Branded

for J. Brand

Do you remember that first afternoon? Just how perfect it was? I know I do. I think that you were only the second person since the age of 3 who helped me to feel whole. You made me feel real.

Serendipity. That was my nook, top secret! Nobody knew of its existence. I was on my usual quest for solitude that day, after a particularly challenging morning. As I approached the hidden entrance I knew immediately that there was something amiss. I entered quietly, slowly, not knowing what to expect. But it was you, sitting on my blanket and reading my book.

Do you remember how surprised we both were? I know I do. You immediately jumped up to leave, flustered and apologising. I told you to stay.

I feel like we both shared everything with one another that day, and we had so much in common! Too much in common. We shared tastes and interests, but unfortunately we also shared experiences.
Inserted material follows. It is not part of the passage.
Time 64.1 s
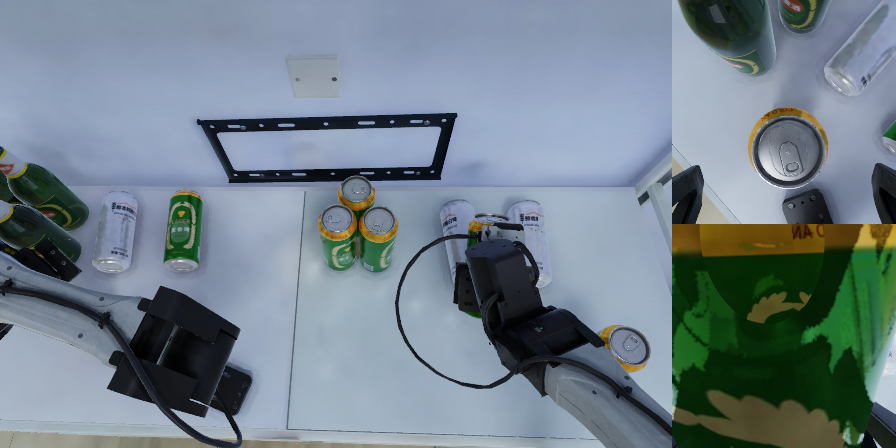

It seemed that you had also experienced almost every bad thing that had happened to me. You understood. But now, I wish you hadn’t.

Do you remember just how well we fit? I know I do. From that day on, it became our place. A safe place, away from them and their judgements. You transformed it from a place of solitary confinement to a place of warmth and care.

I knew. As soon as they realised you were missing from classes, I knew. The school was alive with speculation and gossip. There was even one rumour that you’d dropped out in order to pursue a career as a model. I spent the entire day alone in the nook, looking at what you had contributed. I became irrationally angry. At myself for not realising soon enough. At you for not telling me, for not taking me with you.

I seared my skin with your mark. I still have the scar although it’s impossible to tell what it is. But I know. And you know.

Do you remember that first afternoon? I will never stop remembering.

It’s been 8 years since you left. A lot has changed. I haven’t, not really. You will always have my heart and my soul.